Human-LLM Assisted Annotation for Precision Oncology RCTs

Introduction

Systematic reviews in precision oncology rely on identifying randomized controlled trials (RCTs) to compare therapies and guide clinical decisions. However, screening thousands of articles to find eligible RCTs is labor-intensive and prone to human error. While supervised learning can accelerate this process, it often demands large labeled datasets and careful tuning, especially for nuanced oncology trial designs. Large language models (LLMs) such as GPT-3.5 can rapidly triage abstracts, but their reliability varies with study terminology and endpoint definitions. A human-LLM collaborative annotation approach combines the speed of AI with rigorous human oversight, offering a scalable, transparent workflow for screening precision oncology RCT articles.

The Challenge in Screening Precision Oncology RCTs

Oncology randomized trials frequently use heterogeneous endpoints, complex inclusion criteria, and evolving terminology. Abstracts may misrepresent trial design or population, leading to false positives or negatives if relied on AI alone. Additionally, the need for explainable decisions is paramount in evidence synthesis to ensure reproducibility and trust among reviewers, editors, and clinicians. The challenge is to balance automation that accelerates screening with human judgment that safeguards accuracy and context.

The Human-LLM Collaborative Annotation Framework

The proposed framework integrates a fast, AI-driven pre-screen with careful human validation and consensus-building. It comprises three core stages designed to screen precision oncology RCT articles efficiently while maintaining high-quality inclusions and exclusions.

Step 1: Pre-screening with LLMs

In this stage, an LLM processes title and abstract data to classify articles as include, exclude, or uncertain for potential eligibility. The model also outputs a confidence score and a brief rationale focused on study design (RCT vs non-RCT), population (e.g., cancer type and stage), intervention, comparator, and key outcomes relevant to precision oncology. The goal is to produce a compact, human-interpretable triage stream that flags ambiguous cases for closer human review and reduces the volume of articles requiring manual scrutiny.

Step 2: Human-in-the-Loop Validation

Two independent human annotators review the LLM’s decisions, examining PICO elements, trial design, and endpoint relevance. Annotators record include/exclude decisions and provide concise reasons for any disagreement. If there is no consensus, a third senior reviewer mediates, and final decisions are documented with justification. This step preserves domain expertise, ensures applicability to precision oncology, and creates a corrected, high-quality labeled set for future model refinement.

Step 3: Consensus Scoring and Model Refinement

Disagreement data are analyzed to measure inter-annotator agreement and model reliability. Metrics such as Cohen’s kappa guide adjustments to prompts, instruction clarity, and confidence thresholds.

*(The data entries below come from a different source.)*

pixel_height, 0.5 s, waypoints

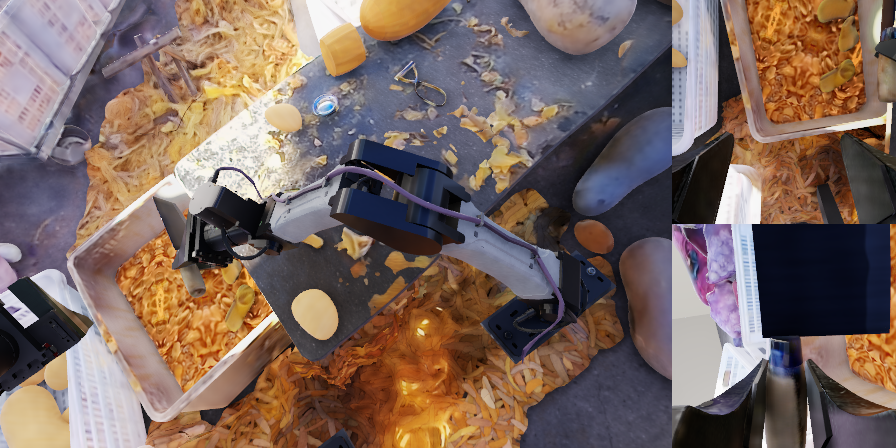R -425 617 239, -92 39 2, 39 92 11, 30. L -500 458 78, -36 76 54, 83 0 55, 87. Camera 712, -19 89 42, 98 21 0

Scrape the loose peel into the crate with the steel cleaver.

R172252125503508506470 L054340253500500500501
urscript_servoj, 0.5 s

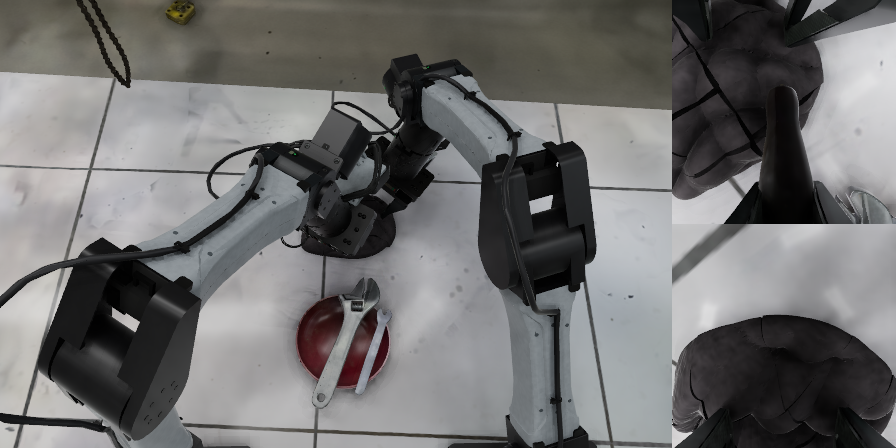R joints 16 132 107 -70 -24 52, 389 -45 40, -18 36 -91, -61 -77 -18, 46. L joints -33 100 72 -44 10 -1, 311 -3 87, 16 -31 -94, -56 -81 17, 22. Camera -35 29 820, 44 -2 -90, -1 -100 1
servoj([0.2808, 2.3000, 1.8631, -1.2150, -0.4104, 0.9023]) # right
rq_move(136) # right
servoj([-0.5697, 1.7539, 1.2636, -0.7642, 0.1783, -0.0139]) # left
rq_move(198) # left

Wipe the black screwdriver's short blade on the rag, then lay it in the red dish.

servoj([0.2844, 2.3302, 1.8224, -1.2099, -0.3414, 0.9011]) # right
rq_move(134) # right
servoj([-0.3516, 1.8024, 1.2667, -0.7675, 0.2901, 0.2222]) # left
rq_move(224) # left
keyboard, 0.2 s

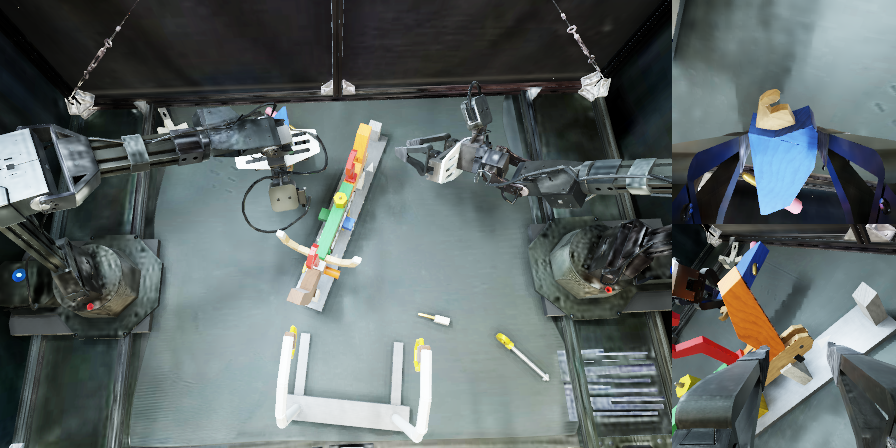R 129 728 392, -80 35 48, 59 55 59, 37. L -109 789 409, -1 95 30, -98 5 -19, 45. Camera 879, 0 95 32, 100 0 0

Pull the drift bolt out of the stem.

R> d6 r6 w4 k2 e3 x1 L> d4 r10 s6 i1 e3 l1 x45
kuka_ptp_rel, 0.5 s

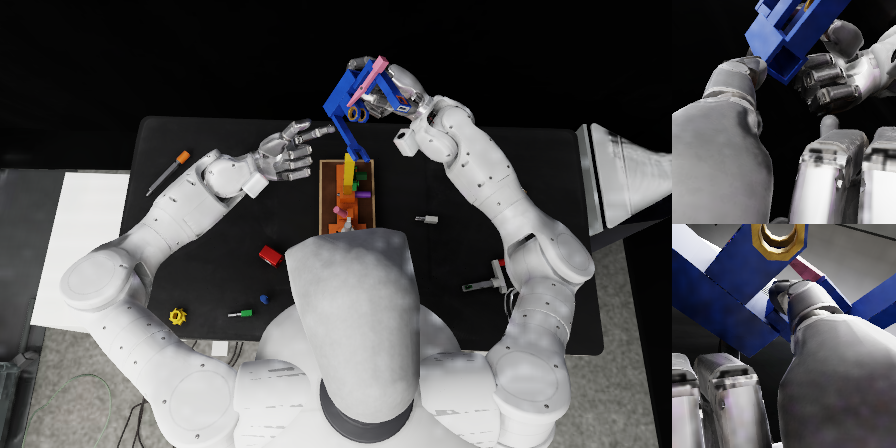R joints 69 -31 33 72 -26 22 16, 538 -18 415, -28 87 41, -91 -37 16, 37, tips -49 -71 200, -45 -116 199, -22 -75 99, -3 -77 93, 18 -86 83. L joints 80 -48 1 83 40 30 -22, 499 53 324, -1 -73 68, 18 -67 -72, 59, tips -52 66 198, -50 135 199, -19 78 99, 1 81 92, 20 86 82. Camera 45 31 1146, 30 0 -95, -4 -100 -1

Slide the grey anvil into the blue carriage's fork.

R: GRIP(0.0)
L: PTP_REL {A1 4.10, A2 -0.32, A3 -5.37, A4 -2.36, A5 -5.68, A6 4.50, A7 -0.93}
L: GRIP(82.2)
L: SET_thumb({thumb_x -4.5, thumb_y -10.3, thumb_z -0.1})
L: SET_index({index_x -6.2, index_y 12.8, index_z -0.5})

The labeled decisions feed back into iterative model fine-tuning or prompt engineering, improving future pre-screen accuracy. Over time, the system evolves from a static tool to a learning-assisted workflow that adapts to emerging oncology trial designs and terminology.

Benefits and Limitations

Adopting a human-LLM collaborative approach brings several advantages. It dramatically speeds up article screening, reduces manual workload, and enhances consistency across reviewers. The audit trail of LLM rationales and human decisions improves transparency and reproducibility in evidence synthesis. However, limitations include potential AI biases, dependence on the quality of the initial labeled data, and the need for ongoing human oversight to correct edge cases and evolving medical terminology. Regular performance evaluations and carefully designed prompts are essential to mitigate these risks.

Practical Considerations and Future Directions

Practical deployment should start with a well-curated training set of precision oncology RCTs and a clearly defined screening protocol. Interfaces should support easy extraction of PICO terms, confidence scores, and rationale, along with straightforward disagreement resolution. Looking ahead, adaptive prompting, few-shot learning with curated examples, and occasional model recalibration can sustain performance as the oncology literature evolves. Expanding to other domains of clinical research is feasible with domain-specific prompts and validation workflows.

Conclusion

A human-LLM collaborative annotation framework offers a pragmatic path to faster, more reliable screening of precision oncology RCT articles. By combining AI-powered triage with structured human validation and consensus-building, researchers can achieve rigorous inclusion criteria, maintain transparency, and shorten the time from search to evidence synthesis.